Looking at your credit score may not be on your top 10 list of things to do. You might not be thinking about applying for a loan, a credit card, or a new job. However, your credit score isn’t something you want to ignore. Checking your credit report and score at least once a year can help catch and correct errors and potential fraud.
It’s also a good idea to check your score if you do need to borrow money. Some of the most important financial moves you make in life are linked to that score. It’s what lenders, landlords, insurance and utility companies, and many employers use to determine whether you’re a risk. For this reason and more, read on to learn exactly why you should care about your credit score.
The lower your credit score, the less chance you have of a lender approving your loan or credit card application. Even if you can afford the monthly payments, a lender can still deny your request because of a low score.
If you do get approved, you may only qualify for a subprime loan or high-APR credit cards. You may need to get a secured credit card in order to help potentially restore your credit. If you don’t have sufficient credit history, obtaining conventional loans and unsecured credit cards will also be more difficult.
Fewer financing and credit options can impact your ability to buy the house you want. When it comes time to get a new car, you’ll be limited as well. You may have to choose among less than desirable vehicles you can pay cash for. While you could find a co-signer, not everyone is willing to put their credit on the line. If friends and family know there’s a higher chance you won’t make payments on time, they’ll be more hesitant.
When you apply for credit and a lender approves you, your credit score determines your interest rate. By qualifying for the lowest interest rates, you’ll pay less to borrow that money. You may not notice much of a difference with a credit card balance you pay off in a few months. However, with a 30-year mortgage, a lower interest rate will save you tens of thousands of dollars.
If you take out a $240,000 30-year mortgage at 2.518%, for example, you’ll pay $102,194 in interest. The same loan at 4.107% will cost you $177,834. You can use a loan savings calculator to determine how your score impacts interest with different types of home loans.
Lenders typically use FICO credit score ranges to assess your borrowing risk. A good score falls between 670 and 739, while a very good credit score is between 740 and 799. Scores of 800 to 850 are considered exceptional.
Insurance companies typically check your credit report and score when you apply for a policy. This includes homeowners, auto, renters, and condo insurance. If your credit score is poor and doesn’t meet the insurer’s requirements, you could end up with a higher premium. Combined with other risk factors the company uses in its formula, you might miss out on discounts.
Unlike lenders, an insurance company probably won’t turn you away because of a bad credit score. But if your score remains low for years, you’ll shell out additional dollars each month that you could spend elsewhere. Higher premiums might prevent you from having enough discretionary income for retail therapy or the occasional vacation.

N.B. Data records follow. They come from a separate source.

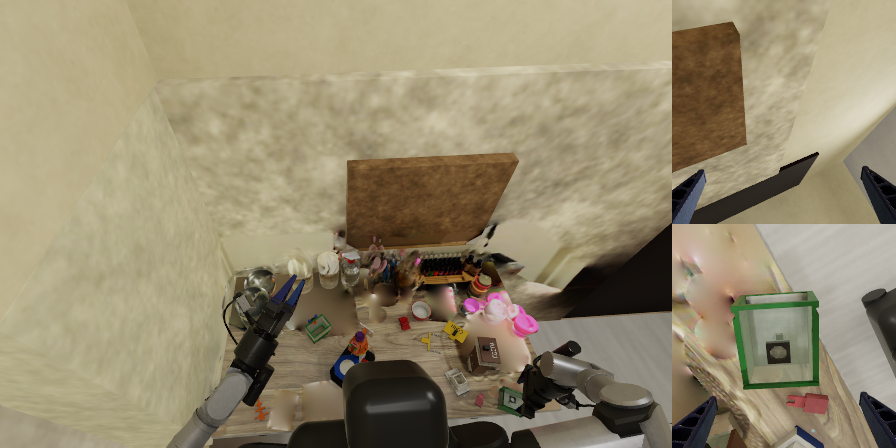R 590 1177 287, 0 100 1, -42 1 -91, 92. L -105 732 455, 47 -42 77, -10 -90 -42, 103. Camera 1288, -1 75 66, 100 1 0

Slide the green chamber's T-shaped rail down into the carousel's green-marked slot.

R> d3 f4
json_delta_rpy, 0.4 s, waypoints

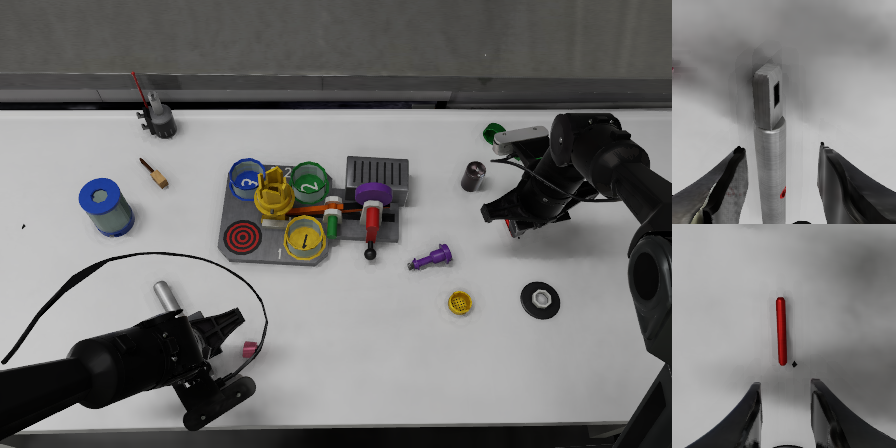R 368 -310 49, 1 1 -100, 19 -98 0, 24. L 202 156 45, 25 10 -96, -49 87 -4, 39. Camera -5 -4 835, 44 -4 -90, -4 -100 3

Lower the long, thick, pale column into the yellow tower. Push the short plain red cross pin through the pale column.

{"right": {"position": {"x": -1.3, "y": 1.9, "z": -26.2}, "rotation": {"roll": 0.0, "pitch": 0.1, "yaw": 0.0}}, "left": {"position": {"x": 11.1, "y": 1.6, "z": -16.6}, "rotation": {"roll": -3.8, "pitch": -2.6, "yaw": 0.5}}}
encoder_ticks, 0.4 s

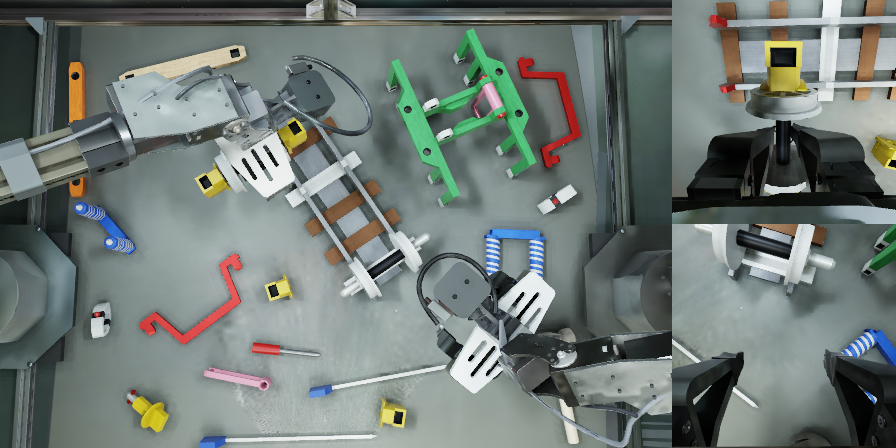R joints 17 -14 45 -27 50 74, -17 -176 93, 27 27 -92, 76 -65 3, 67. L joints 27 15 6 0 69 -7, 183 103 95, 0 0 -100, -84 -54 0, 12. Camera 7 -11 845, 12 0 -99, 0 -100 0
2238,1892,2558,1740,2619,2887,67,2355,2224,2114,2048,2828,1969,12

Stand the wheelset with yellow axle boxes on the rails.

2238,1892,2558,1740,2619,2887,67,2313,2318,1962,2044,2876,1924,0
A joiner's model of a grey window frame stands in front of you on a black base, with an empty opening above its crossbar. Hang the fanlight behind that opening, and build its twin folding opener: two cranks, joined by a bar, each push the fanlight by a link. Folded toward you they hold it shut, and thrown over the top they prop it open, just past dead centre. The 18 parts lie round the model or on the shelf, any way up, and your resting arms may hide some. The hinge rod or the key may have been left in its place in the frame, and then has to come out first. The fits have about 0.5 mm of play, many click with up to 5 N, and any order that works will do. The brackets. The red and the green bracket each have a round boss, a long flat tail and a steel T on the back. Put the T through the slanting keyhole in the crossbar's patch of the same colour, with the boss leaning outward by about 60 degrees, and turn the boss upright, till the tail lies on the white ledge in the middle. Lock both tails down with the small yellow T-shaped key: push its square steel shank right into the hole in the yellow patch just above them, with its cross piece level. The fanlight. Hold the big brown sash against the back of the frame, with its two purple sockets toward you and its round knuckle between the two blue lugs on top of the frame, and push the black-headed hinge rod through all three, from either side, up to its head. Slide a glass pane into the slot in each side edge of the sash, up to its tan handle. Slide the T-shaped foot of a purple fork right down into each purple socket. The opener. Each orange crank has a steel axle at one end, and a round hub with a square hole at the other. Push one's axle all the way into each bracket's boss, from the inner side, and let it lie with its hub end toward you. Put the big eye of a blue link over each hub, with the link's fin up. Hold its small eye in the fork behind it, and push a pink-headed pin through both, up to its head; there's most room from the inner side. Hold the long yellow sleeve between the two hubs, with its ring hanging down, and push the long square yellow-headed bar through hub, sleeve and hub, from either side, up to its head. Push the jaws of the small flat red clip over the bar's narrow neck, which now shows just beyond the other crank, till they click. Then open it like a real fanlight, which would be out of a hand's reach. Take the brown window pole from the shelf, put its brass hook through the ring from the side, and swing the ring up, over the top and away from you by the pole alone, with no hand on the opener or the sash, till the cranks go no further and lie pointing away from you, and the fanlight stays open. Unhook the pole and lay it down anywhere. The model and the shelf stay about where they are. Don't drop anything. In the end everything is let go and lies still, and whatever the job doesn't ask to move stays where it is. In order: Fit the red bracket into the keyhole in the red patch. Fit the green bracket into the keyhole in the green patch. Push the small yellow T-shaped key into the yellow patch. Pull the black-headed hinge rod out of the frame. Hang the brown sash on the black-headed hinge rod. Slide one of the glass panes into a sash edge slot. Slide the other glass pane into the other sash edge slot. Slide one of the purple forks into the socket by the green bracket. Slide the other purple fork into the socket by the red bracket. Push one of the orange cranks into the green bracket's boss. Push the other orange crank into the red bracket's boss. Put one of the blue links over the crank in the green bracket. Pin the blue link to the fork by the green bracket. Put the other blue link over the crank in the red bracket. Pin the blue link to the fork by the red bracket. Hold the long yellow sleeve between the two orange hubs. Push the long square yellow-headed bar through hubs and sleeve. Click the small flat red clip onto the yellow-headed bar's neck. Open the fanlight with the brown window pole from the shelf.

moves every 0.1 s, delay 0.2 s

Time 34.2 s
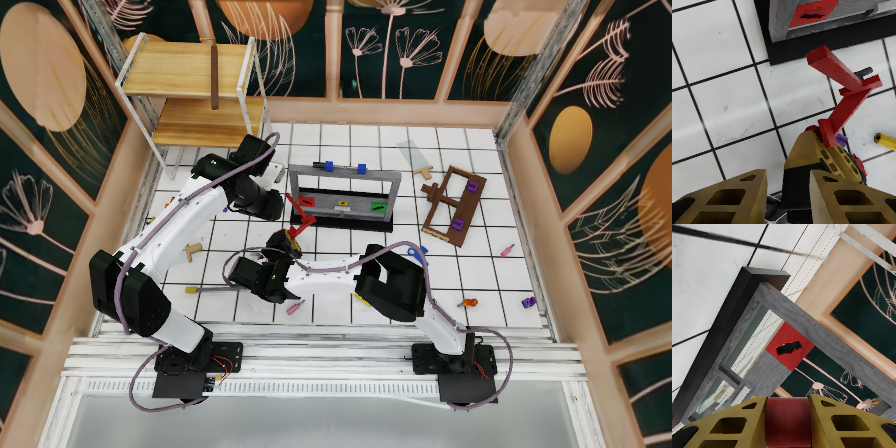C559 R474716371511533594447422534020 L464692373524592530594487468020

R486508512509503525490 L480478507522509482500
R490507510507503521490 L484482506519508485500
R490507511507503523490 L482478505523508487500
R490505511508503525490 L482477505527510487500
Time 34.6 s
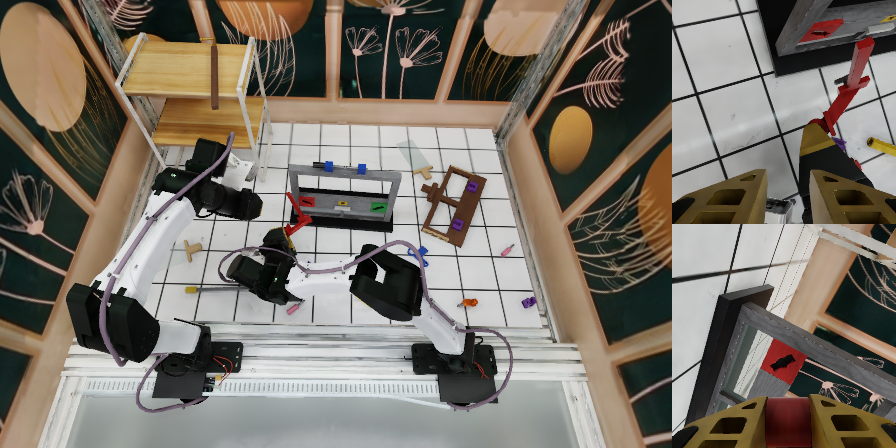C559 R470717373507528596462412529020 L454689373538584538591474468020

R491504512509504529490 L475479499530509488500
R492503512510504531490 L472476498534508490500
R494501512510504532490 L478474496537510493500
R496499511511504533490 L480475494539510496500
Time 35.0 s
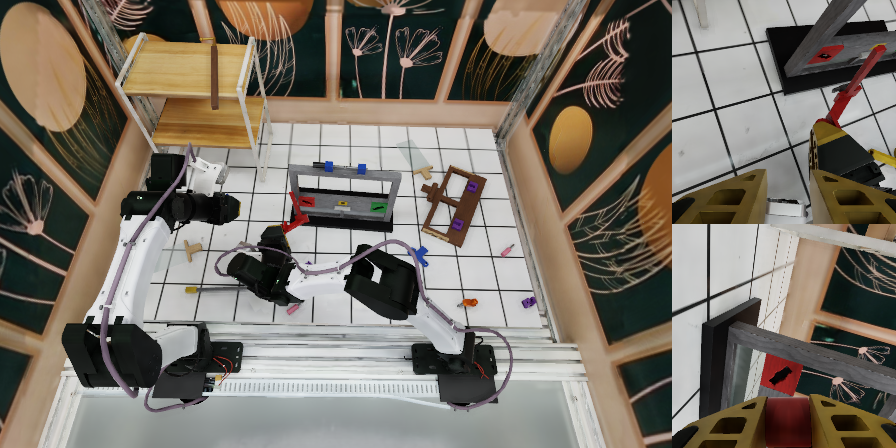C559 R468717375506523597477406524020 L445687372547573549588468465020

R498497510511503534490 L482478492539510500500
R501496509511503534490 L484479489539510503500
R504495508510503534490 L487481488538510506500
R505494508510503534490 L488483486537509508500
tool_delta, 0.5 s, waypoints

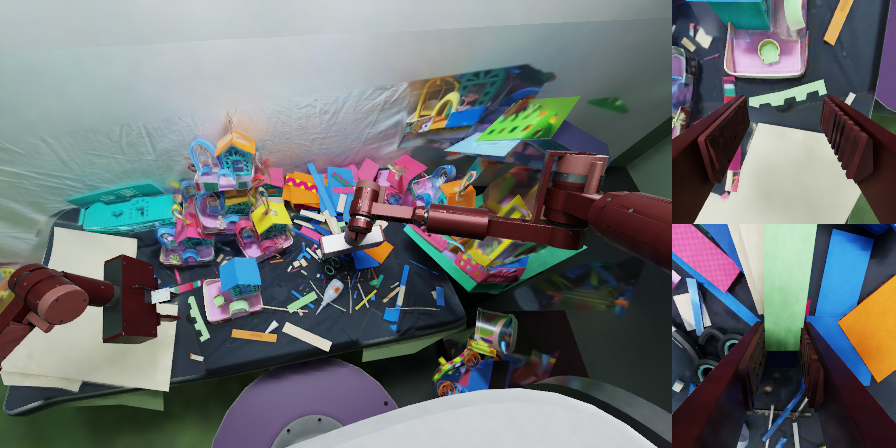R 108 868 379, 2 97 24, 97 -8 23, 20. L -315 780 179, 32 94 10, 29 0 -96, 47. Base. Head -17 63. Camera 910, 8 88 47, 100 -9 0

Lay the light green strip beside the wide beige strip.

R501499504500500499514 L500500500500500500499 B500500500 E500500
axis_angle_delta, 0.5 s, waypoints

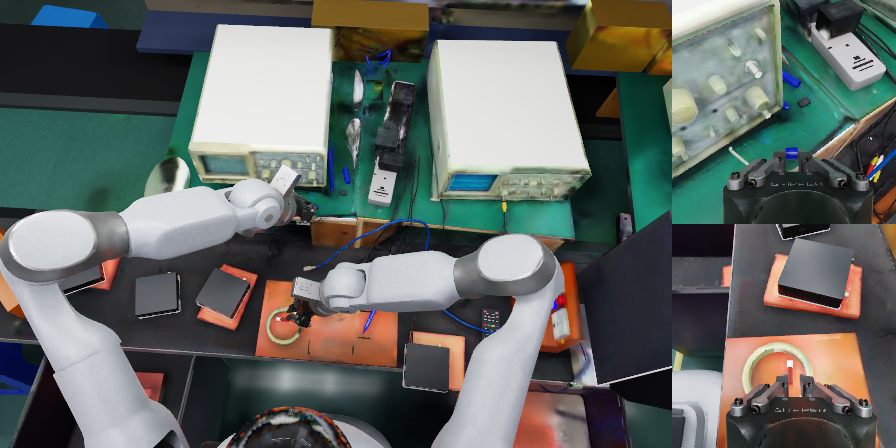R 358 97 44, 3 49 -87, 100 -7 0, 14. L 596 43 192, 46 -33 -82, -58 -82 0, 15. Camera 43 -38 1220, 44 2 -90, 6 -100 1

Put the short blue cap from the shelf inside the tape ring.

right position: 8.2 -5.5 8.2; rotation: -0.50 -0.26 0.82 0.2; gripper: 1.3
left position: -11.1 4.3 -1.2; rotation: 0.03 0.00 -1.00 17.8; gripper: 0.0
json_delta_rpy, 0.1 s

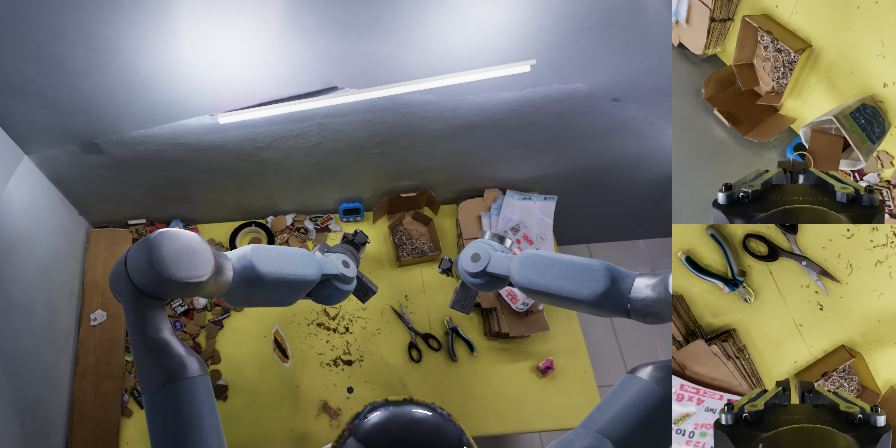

Utility companies also check your credit score when you request service in your name. A lower score won’t result in a higher rate for gas, electric, or water. What these companies may require instead is a deposit to start service. Your credit score range can also determine how much of a deposit you’ll need to put down. Whether it’s $50 or more than $100, that’s extra money you have to budget for moving expenses.
Your credit score matters when you try to get wireless service and the devices that come with it. Scores that meet the carrier’s credit standards can qualify for postpaid or contract-based plans. With these plans, you may get slightly better prices with a wider range of voice and data options. For instance, a contract-based basic unlimited plan might have more minutes or higher data speeds than its prepaid counterpart.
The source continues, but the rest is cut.